Selama ini, registrasi Imei hanya tersedia di pelabuhan. Alhasil, PMI yang baru tiba dari deportasi harus antre bersama penumpang reguler. Situasi makin rumit ketika jumlah deportan mencapai ratusan orang dalam sekali pemulangan.
“Antreannya panjang. Kadang mereka baru bisa tiba di shelter P4MI untuk pendataan setelah jam kantor lewat,” jelas Imam.
Menurutnya, pelabuhan adalah wajah Indonesia.

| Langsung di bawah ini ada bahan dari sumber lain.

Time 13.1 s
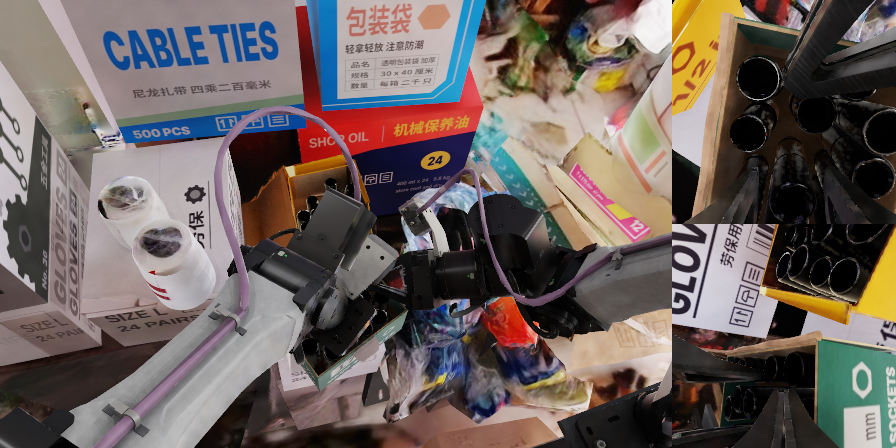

Ketika antrean PMI bercampur dengan penumpang internasional, hal itu bisa menimbulkan kesan kurang baik di mata warga negara asing.
“Negara harus hadir dengan pelayanan terbaik dan humanis. Apalagi PMI yang baru dideportasi biasanya masih kelelahan, bahkan belum sempat merapikan diri. Mereka tentu berbeda dengan penumpang biasa,” imbuhnya.
Imam juga mengungkap masih ada PMI yang kesulitan mengakses layanan Imei karena tidak memiliki KTP. Akibatnya, ponsel yang mereka bawa dari Malaysia tidak bisa digunakan setelah tiba di kampung halaman.
“Kadang di shelter kami bantu hubungi keluarga. Tapi setelah pulang ke daerah asal, mereka kesulitan lagi karena ponselnya belum registrasi Imei,” katanya.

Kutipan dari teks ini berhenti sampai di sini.